Bei diesem Großbrand eines Pferdehofes Ende Juli 2018 in Wettrup versperrten die Fahrzeuge von Gaffern die Zufahrtswege für den dringend benötigten Nachschub von Löschwasser. Foto: Hermann BojerBei diesem Großbrand eines Pferdehofes Ende Juli 2018 in Wettrup versperrten die Fahrzeuge von Gaffern die Zufahrtswege für den dringend benötigten Nachschub von Löschwasser. Foto: Hermann Bojer

Lingen.
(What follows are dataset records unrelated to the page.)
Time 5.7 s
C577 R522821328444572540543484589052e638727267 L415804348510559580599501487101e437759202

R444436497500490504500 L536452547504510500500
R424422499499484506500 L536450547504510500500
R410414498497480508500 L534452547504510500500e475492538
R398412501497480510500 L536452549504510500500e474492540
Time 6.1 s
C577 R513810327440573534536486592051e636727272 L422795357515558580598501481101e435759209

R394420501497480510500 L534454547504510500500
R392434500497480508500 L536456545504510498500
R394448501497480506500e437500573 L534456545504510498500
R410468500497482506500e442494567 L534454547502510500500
Statt zu gaffen, sollten diejenigen, die unbedingt wissen wollen, wie es an Brandherden und Unfallstellen wirklich aussieht, sich lieber selbst bei Feuerwehr oder Rettungsdiensten ehrenamtlich engagieren, meint unser Kommentator.

Der Mensch ist von Natur aus neugierig – und dies ist grundsätzlich auch gut so. Doch dann, wenn die Neugier sich paart mit Rücksichtslosigkeit und mangelndem Respekt, wird sie gefährlich.

Genau dies ist bei Gaffern der Fall. Wer Einsatzkräfte von Feuerwehren, Rettungsdiensten und Polizei zur Befriedigung seiner niederen Instinkte bei ihrer Arbeit behindert, gefährdet oftmals Leib und Leben, Hab und Gut seiner Mitmenschen. Ein solches Verhalten darf nicht toleriert werden und gehört bestraft.

Und auch, wer glaubt, die Menschheit exklusiv vom Einsatzort per sozialen Netzwerken mit aktuellen Infos beglücken zu müssen – oft, ohne beispielsweise die Persönlichkeitsrechte von Opfern zu beachten –, liegt daneben. Dafür gibt es Medien, die nach journalistischen Grundsätzen und unter Beachtung des Pressekodex berichten und Hintergrundinfos liefern.

Wer unbedingt wissen möchte, wie es an einem Brandherd oder einer Unfallstelle aussieht, hat dazu eine bessere Möglichkeit, als zu gaffen: freiwilliges Mitglied der Feuerwehr oder des Rettungsdienstes werden und selbst helfen.